Indeed, Reyes hit 19 home runs in 2006, 12 in 2007, 16 in 2008, and 11 in 2010. This season? Just three. That puts him on pace for six, which would be his lowest total in any full season- even in 2005, he hit 7.
To be clear, this isn’t a complaint, or a suggestion that Jose Reyes should change anything he is doing. Obviously. (Though apparently some people think David Wright is not a worthwhile addition. So I guess it is good that I’m making this point explicit.)
But it does suggest that in this way, Jose Reyes’s second half could be even better. Or more likely, that home runs will offset some losses as he regresses to the mean on batting average on balls in play.
Put simply: Reyes is hitting just as many fly balls as he did in any of his double-figure home run seasons. In fact, he hit 33.9% of his balls in play in the air in 2006, when he hit 19 home runs, and 38.9 percent in the air this year. So it isn’t a lack of fly balls.
Even better, his infield fly balls are actually down- in other words, fewer pop ups mean that more of his fly balls are traveling to the outfield, the gateway drug to leaving the park.
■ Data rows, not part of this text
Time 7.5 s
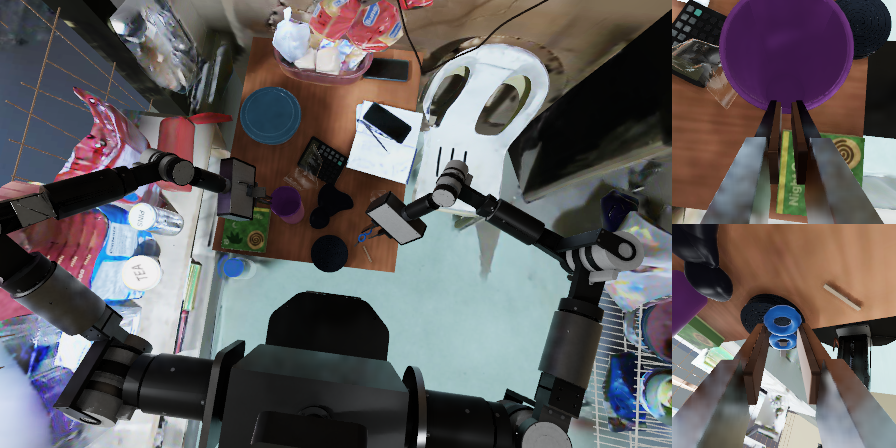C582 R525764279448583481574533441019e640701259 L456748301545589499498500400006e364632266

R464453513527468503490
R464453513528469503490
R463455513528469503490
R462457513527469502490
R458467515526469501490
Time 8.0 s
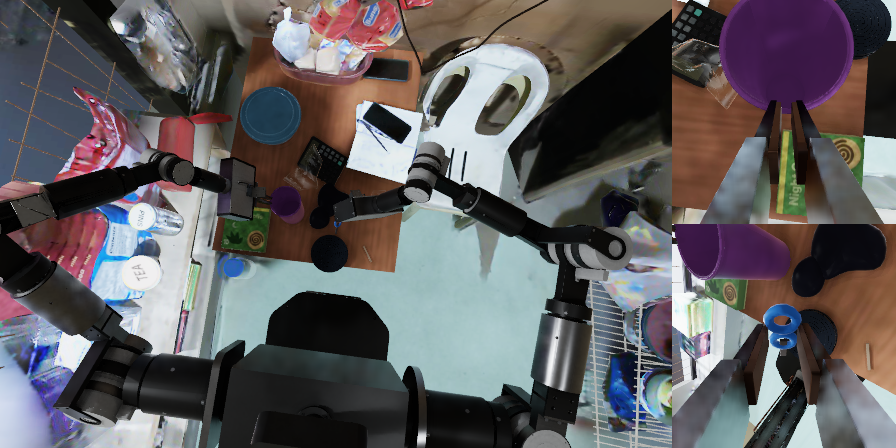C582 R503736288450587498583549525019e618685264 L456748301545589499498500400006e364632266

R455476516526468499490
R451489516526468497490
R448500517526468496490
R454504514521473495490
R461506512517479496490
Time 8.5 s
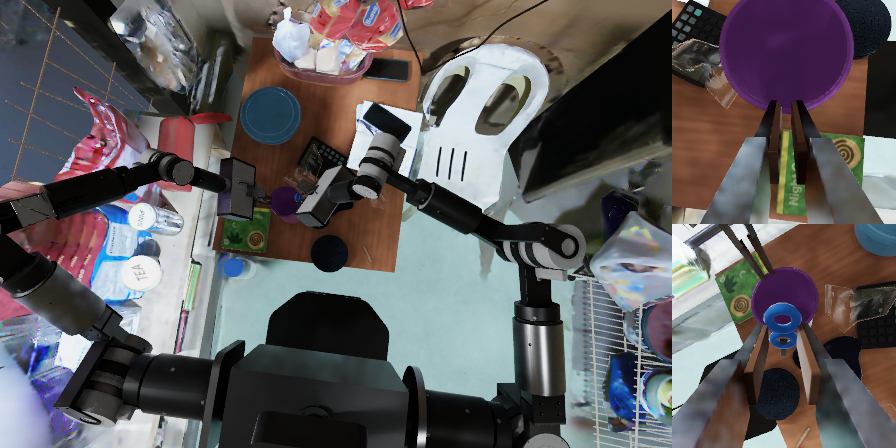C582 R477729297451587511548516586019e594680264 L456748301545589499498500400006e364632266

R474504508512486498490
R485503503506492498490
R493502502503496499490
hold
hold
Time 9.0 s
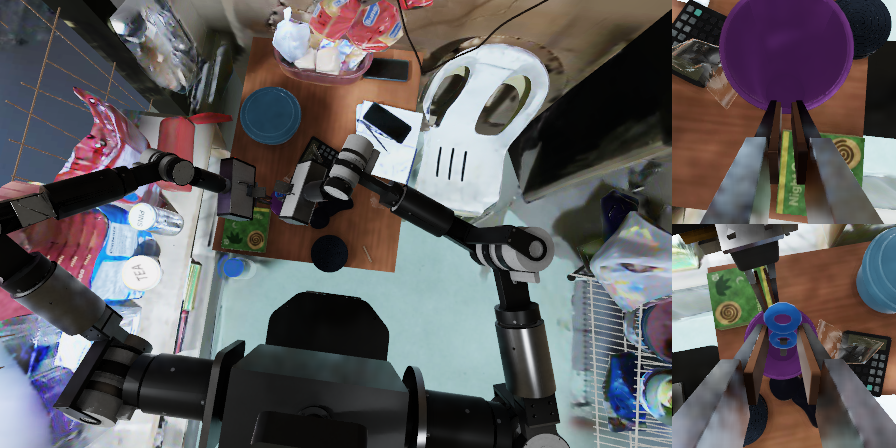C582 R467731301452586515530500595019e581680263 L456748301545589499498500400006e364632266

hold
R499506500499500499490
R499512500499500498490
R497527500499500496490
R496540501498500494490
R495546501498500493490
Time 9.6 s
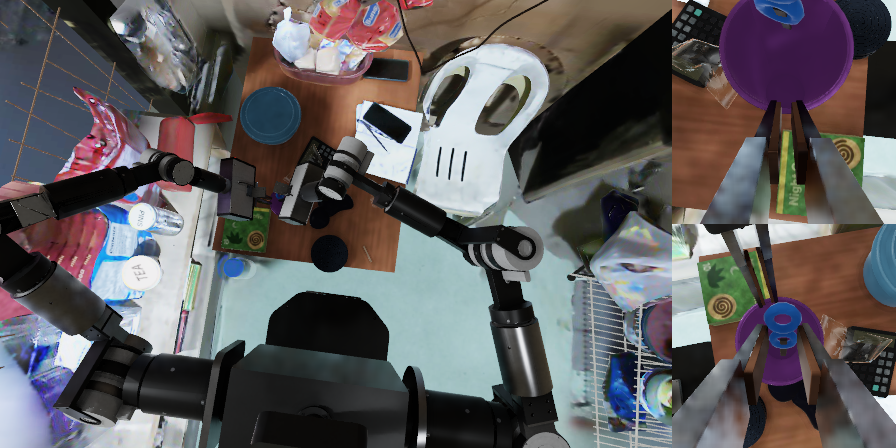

So what is the problem? Just 2.5 percent of his fly balls are leaving the yard. 2.5%. His career rate is 5.9%, and he’s been as high as 10.2% back in 2006 (hence, the fewer fly balls/more home runs thing).
Now, he may not return to his 2006 career high HR/FB rate, but he’s unlikely to remain this low. Reyes does have power, after all, and HR/FB tends to fluctuate pretty significantly.
His batting average on balls in play this year is .372, with a career mark of .314. So the smart money is on a regression in batting average. However, if he improves the home run numbers at the same time, you’ll have a second half awfully similar in production to the first half.
And if there’s any justice in the world, that’ll mean the Mets’ first MVP award, too.